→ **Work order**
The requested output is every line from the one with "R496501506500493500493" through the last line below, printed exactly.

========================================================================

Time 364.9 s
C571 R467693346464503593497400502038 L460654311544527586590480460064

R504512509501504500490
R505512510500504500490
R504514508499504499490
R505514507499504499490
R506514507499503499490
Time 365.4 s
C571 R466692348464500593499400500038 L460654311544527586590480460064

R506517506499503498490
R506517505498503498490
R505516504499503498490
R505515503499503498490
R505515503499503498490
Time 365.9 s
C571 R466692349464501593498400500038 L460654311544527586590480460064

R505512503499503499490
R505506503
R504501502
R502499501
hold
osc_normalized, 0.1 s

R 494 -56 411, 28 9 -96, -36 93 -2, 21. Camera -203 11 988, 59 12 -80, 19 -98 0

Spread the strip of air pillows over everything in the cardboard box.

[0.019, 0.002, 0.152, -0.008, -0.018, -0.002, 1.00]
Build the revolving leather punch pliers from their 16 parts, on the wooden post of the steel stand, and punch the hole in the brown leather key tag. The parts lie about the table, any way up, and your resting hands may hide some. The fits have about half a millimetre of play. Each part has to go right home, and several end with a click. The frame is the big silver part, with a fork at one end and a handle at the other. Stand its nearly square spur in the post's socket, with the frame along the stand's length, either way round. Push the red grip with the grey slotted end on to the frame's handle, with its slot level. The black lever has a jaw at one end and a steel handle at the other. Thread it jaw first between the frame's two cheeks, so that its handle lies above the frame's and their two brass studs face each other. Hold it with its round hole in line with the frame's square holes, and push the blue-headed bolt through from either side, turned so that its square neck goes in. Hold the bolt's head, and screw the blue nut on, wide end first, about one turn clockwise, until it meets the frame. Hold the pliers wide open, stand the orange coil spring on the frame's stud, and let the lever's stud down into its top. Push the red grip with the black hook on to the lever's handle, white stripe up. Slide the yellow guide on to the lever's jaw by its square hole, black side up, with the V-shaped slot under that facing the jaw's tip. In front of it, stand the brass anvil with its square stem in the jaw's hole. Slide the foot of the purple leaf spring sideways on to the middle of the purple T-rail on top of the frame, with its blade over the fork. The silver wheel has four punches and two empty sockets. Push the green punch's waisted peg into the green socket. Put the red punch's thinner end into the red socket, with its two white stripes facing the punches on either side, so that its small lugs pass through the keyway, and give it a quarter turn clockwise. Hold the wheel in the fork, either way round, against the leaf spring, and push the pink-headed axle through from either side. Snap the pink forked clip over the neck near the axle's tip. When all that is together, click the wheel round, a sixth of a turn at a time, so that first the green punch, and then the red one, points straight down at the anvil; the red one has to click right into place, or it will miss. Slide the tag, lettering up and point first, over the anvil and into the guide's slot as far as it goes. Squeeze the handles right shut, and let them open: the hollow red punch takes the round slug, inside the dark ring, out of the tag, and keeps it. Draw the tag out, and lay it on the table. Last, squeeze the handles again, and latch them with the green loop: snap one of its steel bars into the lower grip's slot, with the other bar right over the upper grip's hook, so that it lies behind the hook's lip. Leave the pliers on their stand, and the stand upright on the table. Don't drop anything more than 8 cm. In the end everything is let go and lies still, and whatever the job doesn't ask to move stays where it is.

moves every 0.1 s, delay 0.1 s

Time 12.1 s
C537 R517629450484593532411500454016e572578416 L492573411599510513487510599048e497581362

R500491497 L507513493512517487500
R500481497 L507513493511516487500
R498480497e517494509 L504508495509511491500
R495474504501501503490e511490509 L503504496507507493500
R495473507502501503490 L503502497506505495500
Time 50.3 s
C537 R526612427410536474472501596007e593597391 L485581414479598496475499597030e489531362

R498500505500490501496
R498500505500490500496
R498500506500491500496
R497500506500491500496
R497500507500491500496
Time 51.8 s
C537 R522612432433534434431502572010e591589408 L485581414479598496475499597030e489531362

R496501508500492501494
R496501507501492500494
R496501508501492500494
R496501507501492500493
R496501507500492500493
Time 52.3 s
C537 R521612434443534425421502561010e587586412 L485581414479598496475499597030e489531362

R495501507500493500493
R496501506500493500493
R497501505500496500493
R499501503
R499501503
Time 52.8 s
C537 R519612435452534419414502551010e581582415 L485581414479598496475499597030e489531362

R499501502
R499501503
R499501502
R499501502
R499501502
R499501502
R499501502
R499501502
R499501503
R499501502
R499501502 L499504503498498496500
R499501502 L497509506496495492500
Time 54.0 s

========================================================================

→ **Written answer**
R496501506500493500493
R497501505500496500493
R499501503
R499501503
Time 52.8 s
C537 R519612435452534419414502551010e581582415 L485581414479598496475499597030e489531362

R499501502
R499501503
R499501502
R499501502
R499501502
R499501502
R499501502
R499501502
R499501503
R499501502
R499501502 L499504503498498496500
R499501502 L497509506496495492500
Time 54.0 s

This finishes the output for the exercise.